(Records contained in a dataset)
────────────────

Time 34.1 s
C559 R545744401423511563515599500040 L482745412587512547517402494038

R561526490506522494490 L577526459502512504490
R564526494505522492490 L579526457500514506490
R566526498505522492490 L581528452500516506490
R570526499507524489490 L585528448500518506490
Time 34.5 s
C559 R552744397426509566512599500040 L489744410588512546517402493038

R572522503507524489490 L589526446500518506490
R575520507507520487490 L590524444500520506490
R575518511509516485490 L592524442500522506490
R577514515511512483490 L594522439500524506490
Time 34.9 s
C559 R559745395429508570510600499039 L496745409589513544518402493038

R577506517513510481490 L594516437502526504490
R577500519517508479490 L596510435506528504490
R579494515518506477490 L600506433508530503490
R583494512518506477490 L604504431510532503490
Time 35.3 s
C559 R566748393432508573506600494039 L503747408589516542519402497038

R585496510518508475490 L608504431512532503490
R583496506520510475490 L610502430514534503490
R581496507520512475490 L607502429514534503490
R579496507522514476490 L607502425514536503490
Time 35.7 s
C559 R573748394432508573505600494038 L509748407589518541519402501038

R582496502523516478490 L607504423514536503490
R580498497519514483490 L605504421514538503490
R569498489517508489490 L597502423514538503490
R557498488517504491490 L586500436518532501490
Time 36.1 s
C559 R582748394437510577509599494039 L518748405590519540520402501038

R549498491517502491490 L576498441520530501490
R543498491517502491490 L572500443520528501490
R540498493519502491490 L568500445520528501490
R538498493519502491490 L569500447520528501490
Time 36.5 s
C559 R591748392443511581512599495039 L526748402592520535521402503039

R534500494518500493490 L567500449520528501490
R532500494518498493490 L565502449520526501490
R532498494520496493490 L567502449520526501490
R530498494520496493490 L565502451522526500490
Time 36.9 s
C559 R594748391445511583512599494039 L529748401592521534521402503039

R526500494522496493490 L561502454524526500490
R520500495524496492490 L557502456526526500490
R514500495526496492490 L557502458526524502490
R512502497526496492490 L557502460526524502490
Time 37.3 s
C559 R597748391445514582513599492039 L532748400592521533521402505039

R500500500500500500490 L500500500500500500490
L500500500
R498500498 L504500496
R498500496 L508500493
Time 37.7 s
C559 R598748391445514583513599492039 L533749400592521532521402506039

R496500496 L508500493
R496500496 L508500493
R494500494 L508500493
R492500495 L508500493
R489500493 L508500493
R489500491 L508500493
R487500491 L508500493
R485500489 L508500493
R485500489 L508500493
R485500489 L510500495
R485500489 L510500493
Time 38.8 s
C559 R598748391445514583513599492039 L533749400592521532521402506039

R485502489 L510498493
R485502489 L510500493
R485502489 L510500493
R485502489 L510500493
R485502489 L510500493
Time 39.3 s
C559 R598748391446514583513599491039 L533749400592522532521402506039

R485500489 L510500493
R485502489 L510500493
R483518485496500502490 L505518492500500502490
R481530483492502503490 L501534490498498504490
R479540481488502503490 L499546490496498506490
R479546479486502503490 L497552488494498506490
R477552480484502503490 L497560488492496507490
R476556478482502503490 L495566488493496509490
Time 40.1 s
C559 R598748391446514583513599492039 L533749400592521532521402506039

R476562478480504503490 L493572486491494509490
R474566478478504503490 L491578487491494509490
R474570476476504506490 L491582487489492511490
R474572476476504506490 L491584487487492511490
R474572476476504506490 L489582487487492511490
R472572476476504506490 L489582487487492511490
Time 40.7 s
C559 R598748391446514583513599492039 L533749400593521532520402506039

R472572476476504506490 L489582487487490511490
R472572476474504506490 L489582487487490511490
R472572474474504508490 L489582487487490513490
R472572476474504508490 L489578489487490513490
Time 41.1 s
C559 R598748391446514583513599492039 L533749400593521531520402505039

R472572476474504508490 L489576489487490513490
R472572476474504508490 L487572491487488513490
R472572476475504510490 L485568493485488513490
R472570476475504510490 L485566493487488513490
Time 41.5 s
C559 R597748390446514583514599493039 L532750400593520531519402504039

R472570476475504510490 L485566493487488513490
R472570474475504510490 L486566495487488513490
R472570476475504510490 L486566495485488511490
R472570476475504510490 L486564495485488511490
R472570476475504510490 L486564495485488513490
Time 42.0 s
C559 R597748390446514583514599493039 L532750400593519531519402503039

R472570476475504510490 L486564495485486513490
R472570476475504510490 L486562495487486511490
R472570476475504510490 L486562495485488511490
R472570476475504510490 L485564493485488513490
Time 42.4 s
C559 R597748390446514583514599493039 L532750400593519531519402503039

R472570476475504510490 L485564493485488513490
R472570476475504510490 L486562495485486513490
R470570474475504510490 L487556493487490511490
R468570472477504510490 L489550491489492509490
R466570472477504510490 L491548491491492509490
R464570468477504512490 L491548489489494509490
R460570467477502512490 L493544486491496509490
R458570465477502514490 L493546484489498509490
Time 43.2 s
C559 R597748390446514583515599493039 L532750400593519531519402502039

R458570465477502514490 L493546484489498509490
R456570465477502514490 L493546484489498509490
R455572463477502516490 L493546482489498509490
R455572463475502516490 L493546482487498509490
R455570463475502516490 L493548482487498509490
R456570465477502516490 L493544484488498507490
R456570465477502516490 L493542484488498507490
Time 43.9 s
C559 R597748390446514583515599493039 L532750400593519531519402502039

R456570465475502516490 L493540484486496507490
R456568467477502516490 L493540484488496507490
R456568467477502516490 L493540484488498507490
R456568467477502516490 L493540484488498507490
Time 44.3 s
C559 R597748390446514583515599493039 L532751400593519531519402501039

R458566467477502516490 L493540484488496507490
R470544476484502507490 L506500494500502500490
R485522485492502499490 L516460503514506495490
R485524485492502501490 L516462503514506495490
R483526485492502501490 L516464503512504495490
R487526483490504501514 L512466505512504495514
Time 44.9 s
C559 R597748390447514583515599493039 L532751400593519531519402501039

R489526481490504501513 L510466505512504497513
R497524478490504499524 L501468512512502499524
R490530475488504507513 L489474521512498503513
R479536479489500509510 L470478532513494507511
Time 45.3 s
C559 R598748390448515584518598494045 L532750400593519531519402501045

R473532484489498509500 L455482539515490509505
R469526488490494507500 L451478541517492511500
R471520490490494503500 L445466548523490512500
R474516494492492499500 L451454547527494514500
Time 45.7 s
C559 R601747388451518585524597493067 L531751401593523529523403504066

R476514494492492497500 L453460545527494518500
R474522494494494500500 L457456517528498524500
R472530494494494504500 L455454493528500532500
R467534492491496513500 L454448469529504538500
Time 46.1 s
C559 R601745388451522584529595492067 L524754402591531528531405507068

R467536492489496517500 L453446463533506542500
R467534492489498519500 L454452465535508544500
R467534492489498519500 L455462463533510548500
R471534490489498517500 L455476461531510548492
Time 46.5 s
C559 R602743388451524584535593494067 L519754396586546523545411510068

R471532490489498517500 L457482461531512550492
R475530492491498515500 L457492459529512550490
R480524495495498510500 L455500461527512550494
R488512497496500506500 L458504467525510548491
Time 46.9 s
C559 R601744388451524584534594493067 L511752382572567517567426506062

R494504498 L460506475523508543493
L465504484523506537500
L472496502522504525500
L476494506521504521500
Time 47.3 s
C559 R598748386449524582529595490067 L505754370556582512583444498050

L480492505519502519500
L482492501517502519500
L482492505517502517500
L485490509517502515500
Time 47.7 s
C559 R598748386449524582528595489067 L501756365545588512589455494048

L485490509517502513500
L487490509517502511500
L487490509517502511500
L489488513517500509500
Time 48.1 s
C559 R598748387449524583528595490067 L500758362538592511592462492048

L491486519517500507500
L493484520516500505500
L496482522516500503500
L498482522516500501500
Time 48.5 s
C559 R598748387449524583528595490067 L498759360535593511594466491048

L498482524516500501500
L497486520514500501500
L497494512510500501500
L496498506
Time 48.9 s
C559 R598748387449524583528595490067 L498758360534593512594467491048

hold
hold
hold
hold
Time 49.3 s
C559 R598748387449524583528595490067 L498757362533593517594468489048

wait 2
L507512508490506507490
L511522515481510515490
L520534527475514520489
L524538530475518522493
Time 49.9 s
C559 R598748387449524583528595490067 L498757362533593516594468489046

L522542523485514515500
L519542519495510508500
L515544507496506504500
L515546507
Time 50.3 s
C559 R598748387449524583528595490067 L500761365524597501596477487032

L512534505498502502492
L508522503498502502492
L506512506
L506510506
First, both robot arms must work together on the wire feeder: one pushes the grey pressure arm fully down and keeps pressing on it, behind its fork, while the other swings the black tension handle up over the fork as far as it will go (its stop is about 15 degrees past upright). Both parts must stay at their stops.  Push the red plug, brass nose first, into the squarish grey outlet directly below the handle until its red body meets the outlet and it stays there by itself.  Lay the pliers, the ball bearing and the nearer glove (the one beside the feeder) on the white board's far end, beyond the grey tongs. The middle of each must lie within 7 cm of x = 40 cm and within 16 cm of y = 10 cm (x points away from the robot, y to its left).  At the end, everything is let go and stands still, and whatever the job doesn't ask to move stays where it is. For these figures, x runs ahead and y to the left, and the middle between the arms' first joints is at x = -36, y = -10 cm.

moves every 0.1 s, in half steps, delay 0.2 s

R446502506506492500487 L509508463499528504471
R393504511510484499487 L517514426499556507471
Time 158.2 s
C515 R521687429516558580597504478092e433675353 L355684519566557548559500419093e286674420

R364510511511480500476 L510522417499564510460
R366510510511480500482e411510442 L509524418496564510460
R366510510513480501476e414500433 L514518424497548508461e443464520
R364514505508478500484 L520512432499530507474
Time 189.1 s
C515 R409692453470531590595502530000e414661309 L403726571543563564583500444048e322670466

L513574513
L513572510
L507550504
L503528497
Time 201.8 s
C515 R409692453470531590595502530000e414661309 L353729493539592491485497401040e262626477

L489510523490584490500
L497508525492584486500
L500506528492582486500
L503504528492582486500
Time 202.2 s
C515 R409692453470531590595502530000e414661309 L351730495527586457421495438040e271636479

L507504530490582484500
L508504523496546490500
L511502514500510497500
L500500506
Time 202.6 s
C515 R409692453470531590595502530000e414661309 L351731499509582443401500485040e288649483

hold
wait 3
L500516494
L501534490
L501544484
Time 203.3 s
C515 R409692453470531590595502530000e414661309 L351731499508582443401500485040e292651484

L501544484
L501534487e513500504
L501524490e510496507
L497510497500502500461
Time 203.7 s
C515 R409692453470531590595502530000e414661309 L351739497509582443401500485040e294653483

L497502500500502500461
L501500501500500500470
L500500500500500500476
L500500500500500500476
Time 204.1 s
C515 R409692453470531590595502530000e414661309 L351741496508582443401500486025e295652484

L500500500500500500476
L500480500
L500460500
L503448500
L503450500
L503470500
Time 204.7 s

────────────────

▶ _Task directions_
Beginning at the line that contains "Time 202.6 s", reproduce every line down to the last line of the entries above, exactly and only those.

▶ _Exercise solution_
Time 202.6 s
C515 R409692453470531590595502530000e414661309 L351731499509582443401500485040e288649483

hold
wait 3
L500516494
L501534490
L501544484
Time 203.3 s
C515 R409692453470531590595502530000e414661309 L351731499508582443401500485040e292651484

L501544484
L501534487e513500504
L501524490e510496507
L497510497500502500461
Time 203.7 s
C515 R409692453470531590595502530000e414661309 L351739497509582443401500485040e294653483

L497502500500502500461
L501500501500500500470
L500500500500500500476
L500500500500500500476
Time 204.1 s
C515 R409692453470531590595502530000e414661309 L351741496508582443401500486025e295652484

L500500500500500500476
L500480500
L500460500
L503448500
L503450500
L503470500
Time 204.7 s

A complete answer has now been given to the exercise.